In the below table, \(I\) gives the choice case, \(Alts\) gives the options, \(Chose\) gives the choice, \(X\) is a variable that varies at the alternative level, and \(Y\) is a variable that varies at the case level.

I | Alts | Chose | X | Y |
---|---|---|---|---|

1 | A | 1 | 10 | 3 |

1 | B | 0 | 20 | 3 |

1 | C | 0 | 10.5 | 3 |

2 | A | 0 | 8 | 5 |

2 | B | 1 | 9 | 5 |

3 | C | 0 | 1 | 5 |

This might be referred to as “long” choice data. “Wide” choice data is also common, and looks like:

I | Chose | Y | XA | XB | XC |
---|---|---|---|---|---|

1 | A | 3 | 10 | 20 | 10.5 |

2 | B | 5 | 8 | 9 | 1 |

## Also Consider

- In order to relax the independence of irrelevant alternatives assumption and/or more closely model individual preferences, consider the mixed logit, nested logit or hierarchical Bayes conditional logit models.

# Implementations

## R

We will implement McFadden’s choice model in R using the **mlogit** package, which can accept “wide” or “long” data in the `mlogit.data`

function.

```
library(mlogit)
# Get Car data, in "wide" choice format
data(Car)
# If we look at the data, the choice-specific variables are named
# e.g. "speed1" "speed2" "speed3" and so on.
# So we need our choice variable to be 1, 2, 3 ,to match
# Right now instead it's choice1, choice2, choice3. So we edit.
Car$choice <- substr(Car$choice, 7, 7)
# For this we need to specify the choice variable with choice
# whether it's currently in wide or long format with shape
# the column numbers of the alternative-specific variables with varying.
# We need alt.levels to tell us what our alternatives are (1-6, as seen in choice).
# We also need sep = "" since our wide-format variable names are type1, type2, etc.
# If the variable names were type_1, type_2, etc., we'd need sep = "_".
# If this were long data we'd also want:
# the case identifier with id.var (for individuals) and/or chid.var
# (for multiple choices within individuals)
# And a variable indicating the alternatives with alt.var
# But could skip the alt.levels and sep arguments
mlogit.Car <- mlogit.data(Car,
choice = 'choice',
shape = 'wide',
varying = 5:70,
sep="")
# mlogit.Car is now in "long" format
# Note that if we did start with "long" format we could probably skip the mlogit.data() step.
# Now we can run the regression with mlogit().
# We "regress" the choice on the alternative-specific variables like type, fuel, and price
# Then put a pipe separator |
# and add our case-specific variables like college
model <- mlogit(choice ~ type + fuel + price | college,
data = mlogit.Car)
# Look at the results
summary(model)
```

## Stata

Stata has the McFadden model built in.

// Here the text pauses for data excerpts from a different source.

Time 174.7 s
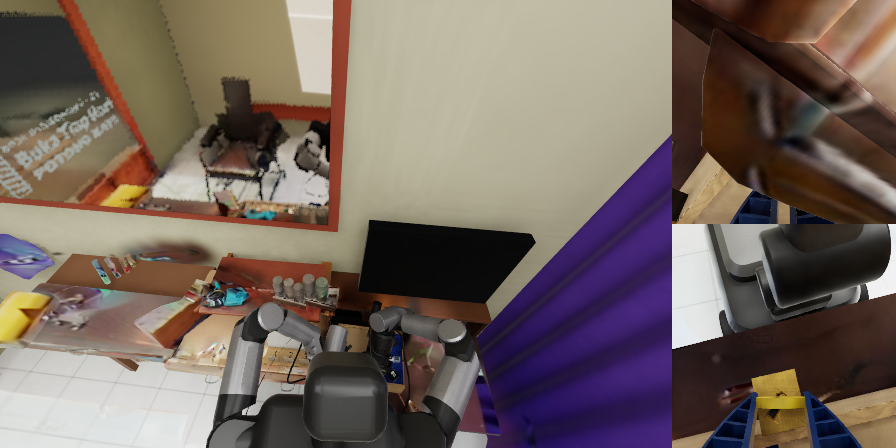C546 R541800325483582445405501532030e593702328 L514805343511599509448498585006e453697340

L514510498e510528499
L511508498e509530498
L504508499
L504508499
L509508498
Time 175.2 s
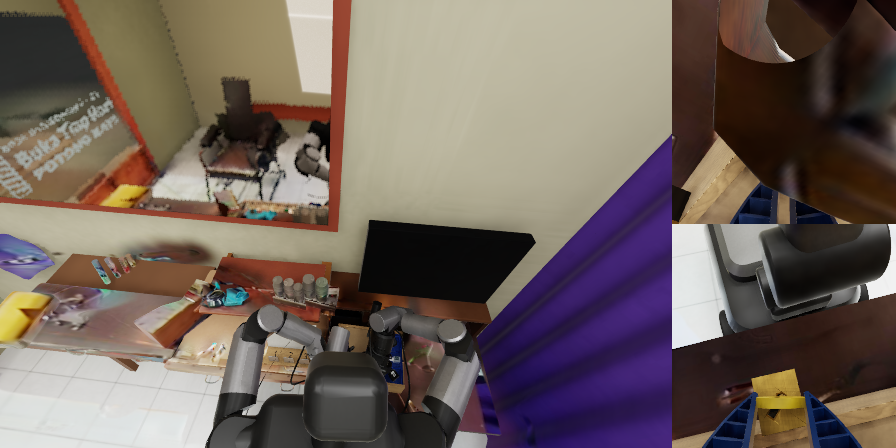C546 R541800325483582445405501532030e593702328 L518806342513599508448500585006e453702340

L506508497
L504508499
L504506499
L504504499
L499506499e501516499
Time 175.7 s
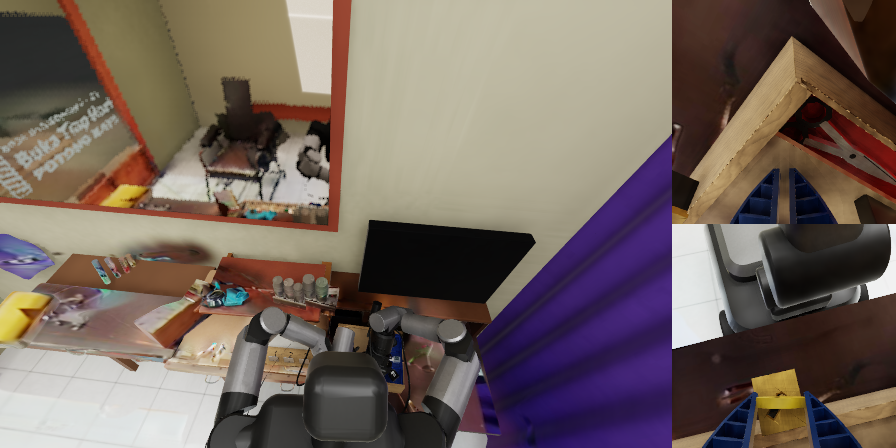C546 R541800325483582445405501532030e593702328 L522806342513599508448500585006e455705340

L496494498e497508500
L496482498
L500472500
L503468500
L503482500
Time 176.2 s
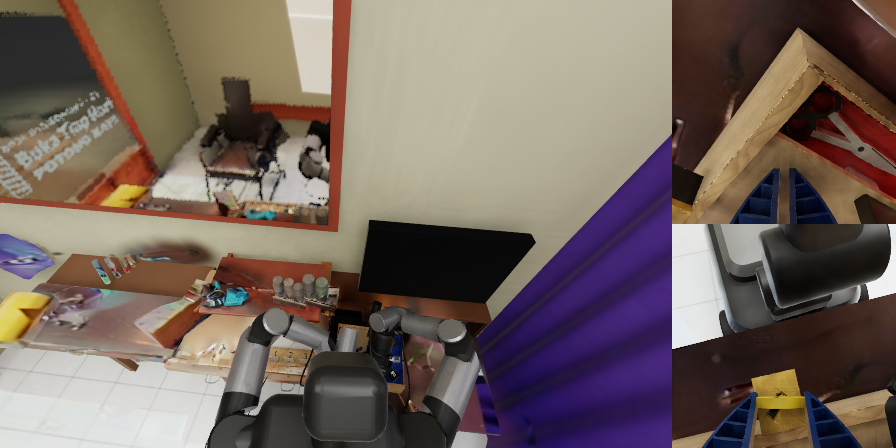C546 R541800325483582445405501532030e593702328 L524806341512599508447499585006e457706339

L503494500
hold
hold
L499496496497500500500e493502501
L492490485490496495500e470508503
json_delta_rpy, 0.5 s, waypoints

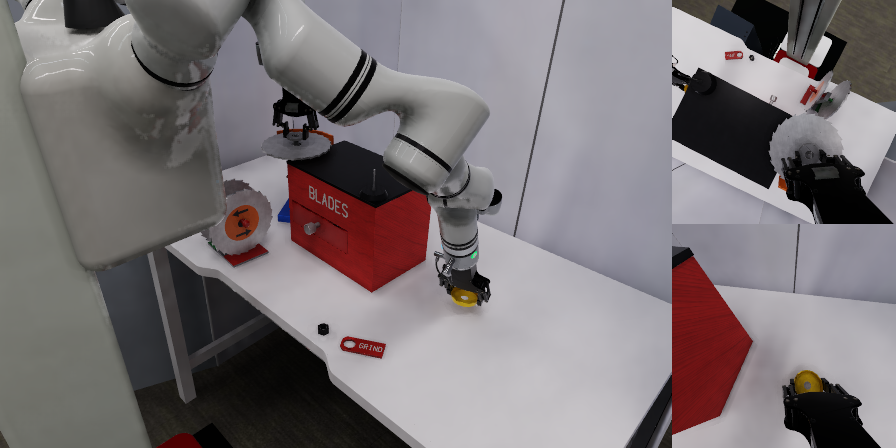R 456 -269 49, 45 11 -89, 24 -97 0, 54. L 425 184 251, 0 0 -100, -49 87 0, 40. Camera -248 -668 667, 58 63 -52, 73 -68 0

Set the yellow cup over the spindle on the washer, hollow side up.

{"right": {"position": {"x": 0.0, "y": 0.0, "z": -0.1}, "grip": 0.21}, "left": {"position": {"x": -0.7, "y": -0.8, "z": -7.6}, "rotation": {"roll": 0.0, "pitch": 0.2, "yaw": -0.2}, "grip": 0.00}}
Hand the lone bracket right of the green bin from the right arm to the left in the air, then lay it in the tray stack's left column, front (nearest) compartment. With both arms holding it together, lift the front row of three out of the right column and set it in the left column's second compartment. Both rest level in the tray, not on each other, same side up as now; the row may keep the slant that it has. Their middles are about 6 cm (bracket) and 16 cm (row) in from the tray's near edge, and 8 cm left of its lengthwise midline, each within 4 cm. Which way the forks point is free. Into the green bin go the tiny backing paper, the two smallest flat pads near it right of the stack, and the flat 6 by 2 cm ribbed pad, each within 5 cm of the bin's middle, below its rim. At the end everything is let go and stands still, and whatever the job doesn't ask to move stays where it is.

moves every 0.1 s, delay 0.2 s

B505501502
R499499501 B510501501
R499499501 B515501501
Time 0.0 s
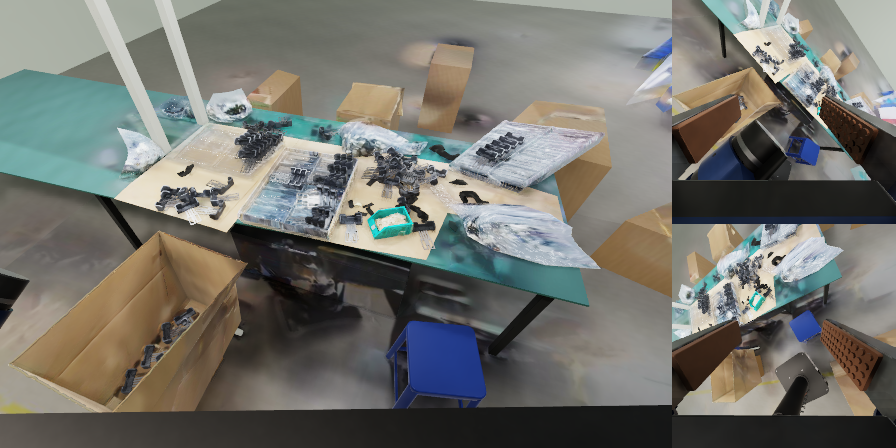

We will estimate the model using the older `asclogit`

command as well as the `cmclogit`

command that comes with Stata 16. These commands require “long” choice data, as described in the Keep in Mind section.

```
* Load in car choice data
webuse carchoice
* To use asclogit, we "regress" our choice variable (purchase)
* on any alternative-specific variables (dealers)
* then we put our case ID variable consumerid in case()
* and our variable specifying alternatives, car, in alternatives()
* then finally we put any case-specific variables like gender and income, in casevars()
asclogit purchase dealers, case(consumerid) alternatives(car) casevars(gender income)
* To use cmclogit, we first declare our data to be choice data with cmset
* specifying our case ID variable and then the set of alternatives
cmset consumerid car
* Now that Stata knows the structure, we can omit those parts from the asclogit
* specification, but the rest stays the same!
cmclogit purchase dealers, casevars(gender income)
```

Why bother with the `cmclogit`

version? `cmset`

gives you a lot more information about your data, and makes it easy to transition between different choice model types, including those incorporating panel data (each person makes multiple choices).